Variable monetary penalties are designed to be flexible enough—and we will come on to them in due course; I hope this afternoon—to capture the financial benefit to the business arising from non-compliance in order to ensure a level playing field for compliant businesses and to deter future non-compliance. Again, that is a key recommendation not just of Macrory in this case, but of Hampton too.

Amendment No. 109 would remove the exclusion of the police and prosecution authorities, such as the CPS, from the definition of regulators in Clause 35. The new powers in Part 3 are an alternative to criminal prosecution. The latter course of action will remain available to the police and prosecuting authorities. The powers in Part 3 are designed specifically for use by regulators. We do not think that it is appropriate to extend their usage.

I add that under Clause 66 police and prosecution authorities will be able to refer matters to a regulator if they consider that a civil sanction may be more appropriate. I do not expect my response to have changed the mind of the noble and learned Lord, but I hope that this has clarified some of the issues, and that the letter I have promised will clarify others. I thank him again for introducing the debate.

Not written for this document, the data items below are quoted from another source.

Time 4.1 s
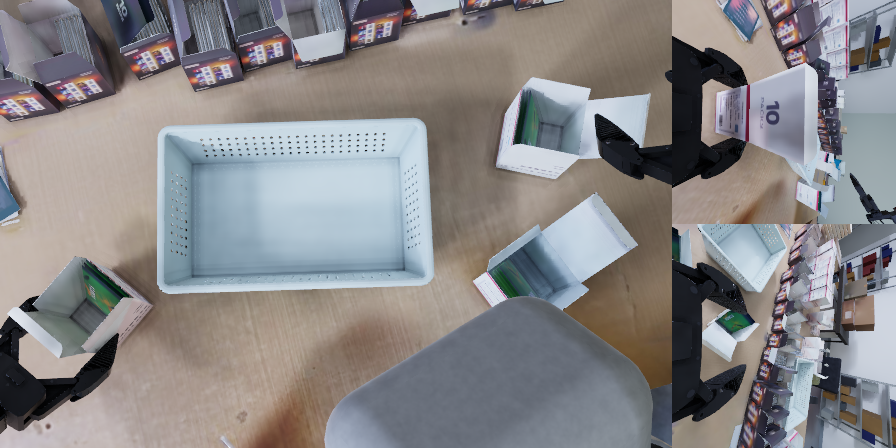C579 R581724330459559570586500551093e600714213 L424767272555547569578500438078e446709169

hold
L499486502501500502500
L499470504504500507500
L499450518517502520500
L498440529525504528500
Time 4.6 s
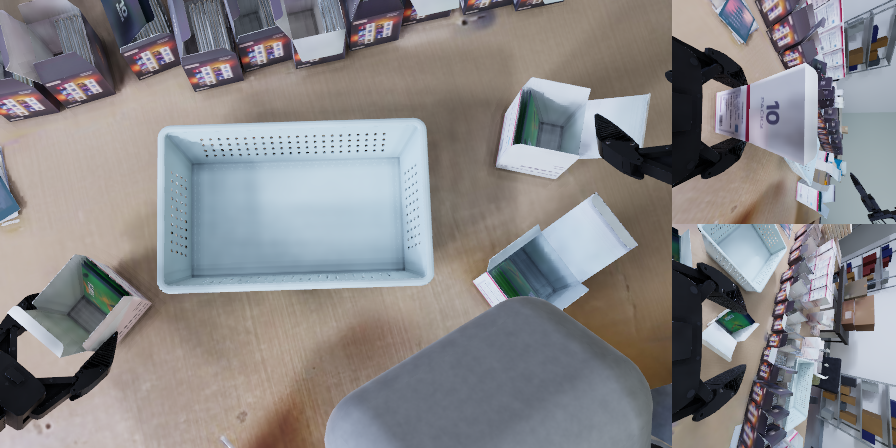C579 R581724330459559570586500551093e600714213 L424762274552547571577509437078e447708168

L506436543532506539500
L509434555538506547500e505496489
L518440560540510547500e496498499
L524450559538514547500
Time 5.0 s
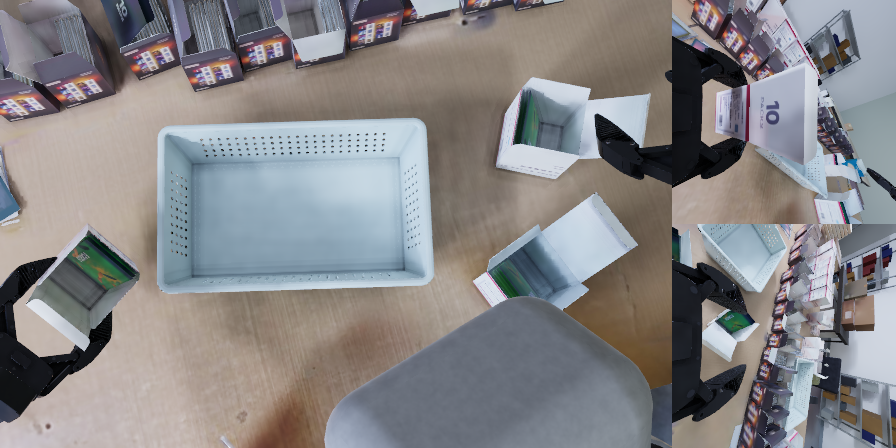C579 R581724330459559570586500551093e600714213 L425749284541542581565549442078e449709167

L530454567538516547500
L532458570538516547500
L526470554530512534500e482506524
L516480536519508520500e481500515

Lord Lyell of Markyate: I thank the Minister for a very full and careful answer and for the promise of further information. The further information will be of real help to the Committee and the Chamber because, while kind things have been said about the work I put into this, I have not achieved everything by any means. I have just seen a Regulatory Enforcement and Sanctions Bill impact assessment, which my noble friend Lord Cope passed to me. That suggests that there will be something like an increase of about 4,000 or 4,500 cases a year. It looks as though, if I have read it correctly, there will be some 13,000 cases in the future, a quarter of which are estimated will go to appeal.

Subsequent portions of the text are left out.